After the class ended, I followed Mallika into the hallway as she smiled and joked with just about everyone who passed. “Keep in touch!” she said, squeezing my arm.
I met Adam outside on the quad so he could show me, as he put it, “all the fun stuff they leave off the tour.”
“Hey, Newman,” he said as he appeared and wrapped me in one of his amazing bear hugs. “Let’s go.” Adam grabbed my hand and we started walking. I tried to stay in the moment with him; I’d wanted to be alone with him here for so long, but my brain was still spinning with diagrams and theories and constellations.
“Ta-da,” he said, after a short walk through campus. We stood in front of a dilapidated townhouse. Shingles were falling off the side and the front porch looked like it was about to cave in. “College life.”

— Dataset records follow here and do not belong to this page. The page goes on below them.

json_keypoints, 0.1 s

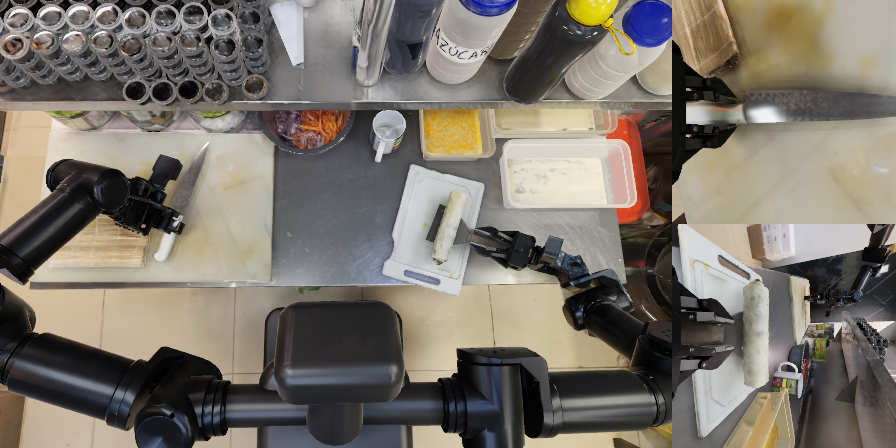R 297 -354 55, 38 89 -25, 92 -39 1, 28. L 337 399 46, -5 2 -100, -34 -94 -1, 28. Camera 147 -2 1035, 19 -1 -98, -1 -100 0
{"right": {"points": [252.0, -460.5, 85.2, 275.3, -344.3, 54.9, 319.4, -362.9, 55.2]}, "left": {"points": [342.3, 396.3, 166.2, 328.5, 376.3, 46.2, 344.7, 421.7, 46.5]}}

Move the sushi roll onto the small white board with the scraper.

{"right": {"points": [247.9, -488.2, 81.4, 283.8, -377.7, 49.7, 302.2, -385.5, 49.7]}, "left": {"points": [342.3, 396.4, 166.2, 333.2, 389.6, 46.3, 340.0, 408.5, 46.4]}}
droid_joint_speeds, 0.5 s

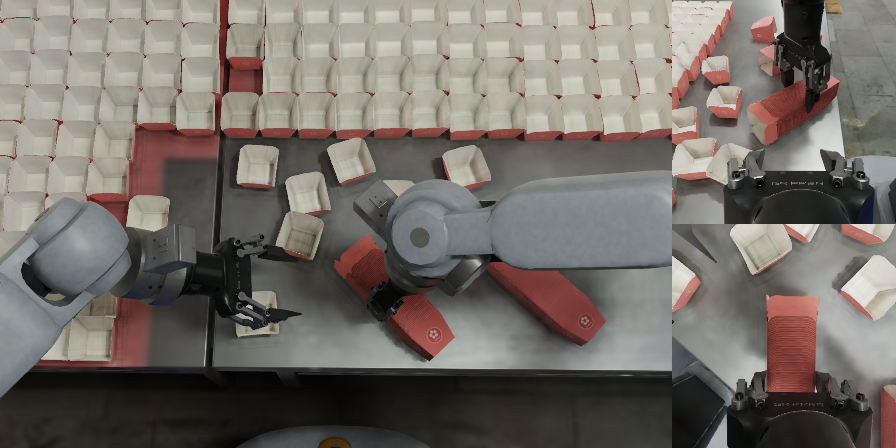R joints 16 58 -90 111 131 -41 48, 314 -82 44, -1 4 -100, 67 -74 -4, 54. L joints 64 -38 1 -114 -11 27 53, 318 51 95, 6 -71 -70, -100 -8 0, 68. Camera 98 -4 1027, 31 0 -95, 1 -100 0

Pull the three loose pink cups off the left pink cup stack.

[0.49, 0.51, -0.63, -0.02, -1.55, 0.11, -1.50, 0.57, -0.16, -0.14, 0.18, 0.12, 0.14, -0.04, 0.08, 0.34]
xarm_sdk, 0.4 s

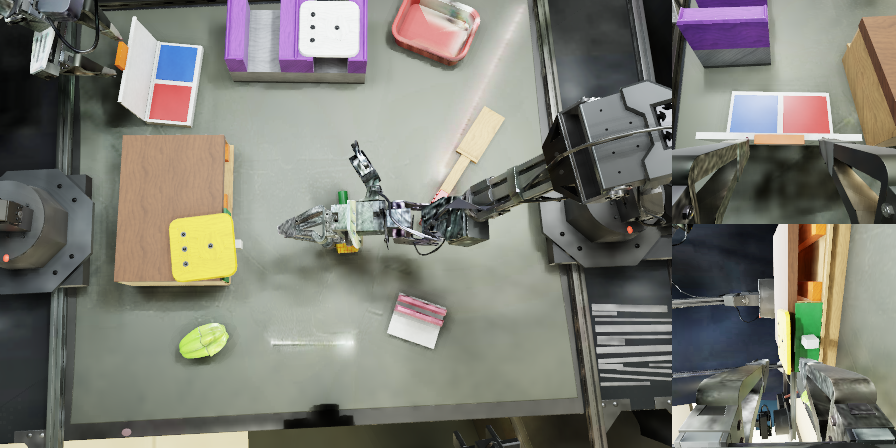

“It’s perfect,” I said. And it was. It was exactly the kind of place that I pictured for Adam. We spent the rest of the evening playing beer pong with his roommates—three other guys in the English department who took turns ripping hits from a two-foot bong. It was so much like everything back in Gold Coast. So... normal.
My head started to spin and when I looked at my phone, I saw a text from Mom. It’s about that time...she wrote.
“Shit,” I said. “I think I have to go back to the hotel.”
Adam nodded and set the bong back down on the cracked coffee table. “I’ll walk you.”
“You don’t have to,” I said, embarrassed.
He laughed. “Come on.”
We walked together in silence until we reached the sleepy bed and breakfast Cindy Miller had recommended. This time, I was totally aware of every centimeter between us. I wished this were our default. That this was my life, permanently.
Adam stopped and turned to me. “So,” he started, his clear glasses slightly askew, making his blue eyes shine brighter than I ever remembered. “What do you think?”
“I love it,” I said.
“I knew you would.”
I braced myself for something magical. For a cosmic moment that would ripple through my veins. For our mouths to find one another. For everything to collide and make total sense. I closed my eyes and waited. But nothing happened. Instead, Adam hugged me with such a gentle grace I wanted to cry. He rested his head on top of mine and breathed in deeply. “See you soon, kid.” Then he was gone.
That night I resolved not to be the girl who followed a boy to college. This wasn’t about him, I told myself. Brown was the best. It was the right fit. Everyone said so.
It had the program of my dreams but it was also the perfect place to burst the Gold Coast bubble, to challenge everything I thought I knew, to meet people who grew up in areas that were diverse and interesting and not painted with the same brush. Where people acknowledged how insane it is to have multiple houses and cars, where the administration actually wanted students to have an array of perspectives and backgrounds, didn’t just pretend to.
So I put everything I had into that application. I spoke to Mallika and a handful of professors in the astrophysicsdepartment, gathering as much information as I could for my essay. I tried my best to explain why studying space was the only thing I could picture myself doing, and why I would be a worthy investment. I could have combed through the Files, looking for Brown contacts or help from the uber-exclusive college counselor who saw Players for free (his daughter was one five years ago). But I didn’t. Every time I went to open the app, something stopped me. I wanted to do this on my own. I wanted to see if I could. So instead, I submitted my application and prayed.
At Dr. Boardman’s insistence, I also sent in an app to State’s honors program, which, if accepted, would guarantee me free tuition.
“Plus, doesn’t their physics department have an exchange program at that observatory you love in Hawaii?” Mom asked when I told her.